Now prevalence appears to be roughly at equilibrium, with higher transmission along the left of the domain.


## Genetic distance vs. geographic distance

Returning to our genetic sample, we asked the program to draw 100 individuals at random from four demes on the final day of simulation. We can calculate the pairwise genetic identity between all pairs of individuals in this sample using the \code{get_identity_matrix()} function. Genetic identity is calculated as the proportion of identical genetic values over all possible pairs of haplotypes compared between two individuals. This means two individuals will only have identity = 1 if they are monoclonal and matching at every locus. It follows that an individual will be less than perfectly identical with itself if it carries multiple distinct haplotypes.

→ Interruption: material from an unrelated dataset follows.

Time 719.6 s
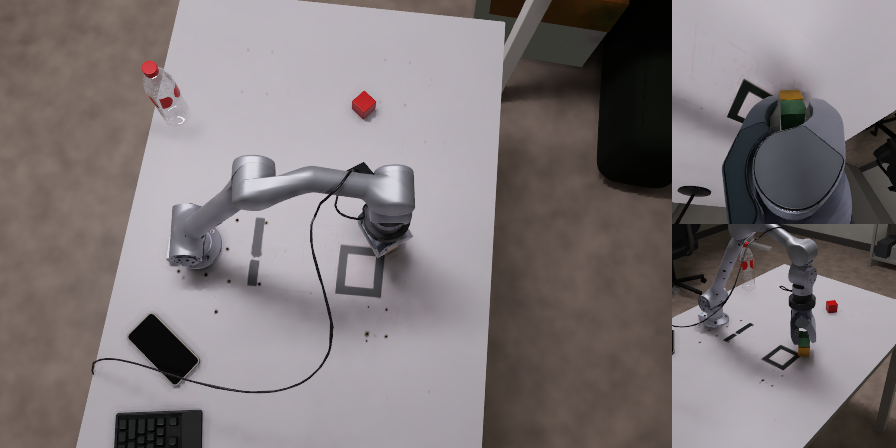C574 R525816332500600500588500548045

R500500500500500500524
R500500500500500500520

As long as genetic values represent ancestry, as they do in this simulation, what we are really measuring here is average identity by descent (IBD) between haplotypes. If genetic values were converted into alleles prior to running this function then we would be measuring identity by state (IBS).

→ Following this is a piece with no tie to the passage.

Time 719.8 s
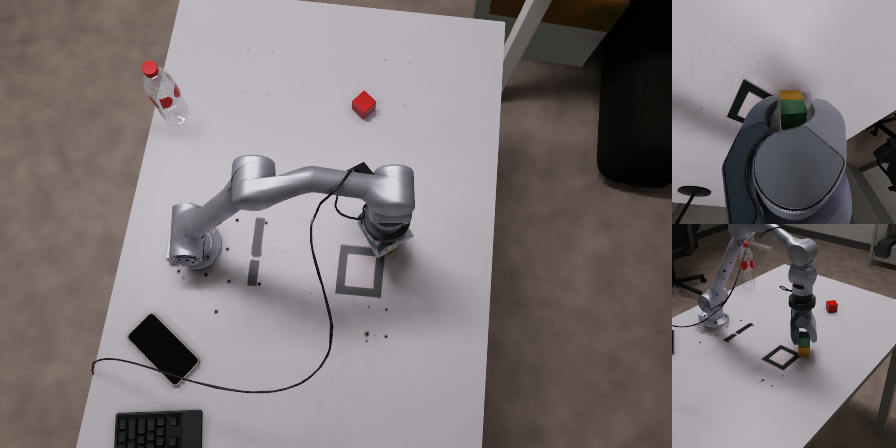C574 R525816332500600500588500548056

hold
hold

```{r, out.width="70%", out.height="70%"}
# get pairwise genetic identity between all individuals
indlevel_identity <- get_identity_matrix(sim_mig, deme_level = FALSE)

# get into long form dataframe
n_pos <- nrow(indlevel_identity[[1]])
df_indlevel_identity <- expand_grid(samp1 = 1:n_pos, samp2 = 1:n_pos)
df_indlevel_identity$value <- as.vector(indlevel_identity[[1]])

# plot pairwise matrix
ggplot(df_indlevel_identity) + theme_void() +
  geom_raster(aes(x = samp1, y = samp2, fill = value)) +
  scale_fill_viridis_c(option = "magma", name = "Identity by descent")
```

We can also use the same function to summarise genetic identity at the deme level rather than the individual level through the `deme_level = TRUE` argument:

```{r, out.width="40%", out.height="40%", fig.width=4, fig.height=2.5}
# get pairwise genetic identity between all demes
deme_level_identity <- get_identity_matrix(sim_mig, deme_level = TRUE)

# get into long form data.frame
n_deme <- nrow(deme_level_identity[[1]])
df_deme_level_identity <- expand_grid(deme1 = sample_df$deme, deme2 = sample_df$deme)
df_deme_level_identity$IBD <- as.vector(deme_level_identity[[1]])

# plot pairwise matrix
ggplot(df_deme_level_identity) + theme_bw() +
  geom_raster(aes(x = as.factor(deme1), y = as.factor(deme2), fill = IBD)) +
  xlab("deme1") + ylab("deme2") +
  scale_fill_viridis_c(option = "magma", name = "Identity by descent")
```

We can see that some demes are more closely related than others. We can visualise this spatially by drawing edges between our sampled demes, with edge thickness/colour proportional to IBD:

```{r, out.width="70%", out.height="70%"}
# append deme coordinates
sample_df_simple <- sample_df |>
  dplyr::select(lat, lon, deme)

df_deme_level_identity <- df_deme_level_identity |>
  dplyr::rename(deme = deme1) |>
  dplyr::left_join(sample_df_simple, by = "deme") |>
  dplyr::rename(deme1 = deme,
                deme = deme2) |>
  dplyr::left_join(sample_df_simple, by = "deme") %>%
  dplyr::rename(deme2 = deme)

# plot pairwise IBD
df_deme_level_identity |>
  dplyr::filter(deme1 != deme2) |>
  ggplot() + theme_bw() +
  geom_segment(aes(x = lon.x, y = lat.x, xend = lon.y, yend = lat.y, size = IBD, col = IBD),
               lineend = "round") +
  xlab("Lon") + ylab("Lat") +
  guides(size = "none")
```

On average we would expect to see that demes closer together would be more highly related, although this will also be influenced in complex ways by relative transmission intensity.